“Sería tan interesante que el estado
que produce el alcohol fuera algo duradero”,
me descubrí pensando casi sin querer.
La cabeza me daba vueltas, pero en un sentido
que lejos estaba de ser algo preocupante.
Los aromas eran más fuertes, y el impacto instantáneo
de las imágenes que entraban por mis ojos
gozaba de un placentero e insípido sabor particular
que, en contrapartida, no hacía más que agudizar
la algarabía recurrente de lo que el resto de mis sentidos
osaban por captar.
La respiración, mientras tanto,
fluía al compás de una brisa entrecortada pero sostenida,
que se veía sistematizada por los periódicos tintineos
que mi mano producía al tamborilearse contra la fría mesa de
chapa
que se ceñía por debajo de mis trémulos brazos.

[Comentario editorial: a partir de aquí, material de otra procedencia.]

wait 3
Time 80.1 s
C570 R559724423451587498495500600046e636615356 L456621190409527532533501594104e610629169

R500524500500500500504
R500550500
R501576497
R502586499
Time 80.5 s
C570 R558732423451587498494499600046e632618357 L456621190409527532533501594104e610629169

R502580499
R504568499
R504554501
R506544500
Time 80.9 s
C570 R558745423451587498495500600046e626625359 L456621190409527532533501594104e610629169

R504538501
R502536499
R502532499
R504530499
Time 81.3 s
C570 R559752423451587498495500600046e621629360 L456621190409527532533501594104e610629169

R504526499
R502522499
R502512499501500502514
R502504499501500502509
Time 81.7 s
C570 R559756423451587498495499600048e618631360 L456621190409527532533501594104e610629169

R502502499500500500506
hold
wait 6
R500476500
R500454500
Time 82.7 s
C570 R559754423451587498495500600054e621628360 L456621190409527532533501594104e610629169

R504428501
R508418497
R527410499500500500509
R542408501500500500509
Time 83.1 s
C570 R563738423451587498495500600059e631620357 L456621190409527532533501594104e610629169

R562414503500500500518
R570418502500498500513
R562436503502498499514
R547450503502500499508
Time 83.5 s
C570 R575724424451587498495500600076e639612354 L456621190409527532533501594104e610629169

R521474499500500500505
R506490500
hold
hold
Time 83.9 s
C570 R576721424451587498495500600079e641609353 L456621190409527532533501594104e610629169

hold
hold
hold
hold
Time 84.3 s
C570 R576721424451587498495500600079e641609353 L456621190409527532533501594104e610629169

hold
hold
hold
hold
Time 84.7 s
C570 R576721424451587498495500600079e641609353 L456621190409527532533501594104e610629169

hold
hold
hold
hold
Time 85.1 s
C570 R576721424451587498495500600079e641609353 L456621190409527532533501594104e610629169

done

Los pensamientos, esos crueles estigmas
que cual cuchillos implacables me atormentaban a cada
instante,
parecían encontrarse aletargados,
diseminados por menesteres más pueriles
que los correspondientes a mi habitual estado de sobriedad
absoluta.
Así, esa agobiante y cotidiana opresión en el pecho de la
cual era presa inobjetable
durante extensiones de tiempo indefinidas, de repente, se
hacía invisible.
Así, entonces, el alivio se hacía efectivo al menos de
manera momentánea,
y esa sed de inconciencia en estado puro,
irrefrenable durante mis catarsis más profundas, se veía
finalmente saciada.
Pero claro, todo es pasajero, y rápidamente la noción
inicial,
disparadora de todo este mar de descripciones estériles,
me sometía ante el flagelo de una realidad que,
más tarde o más temprano, asomaba como ineludible.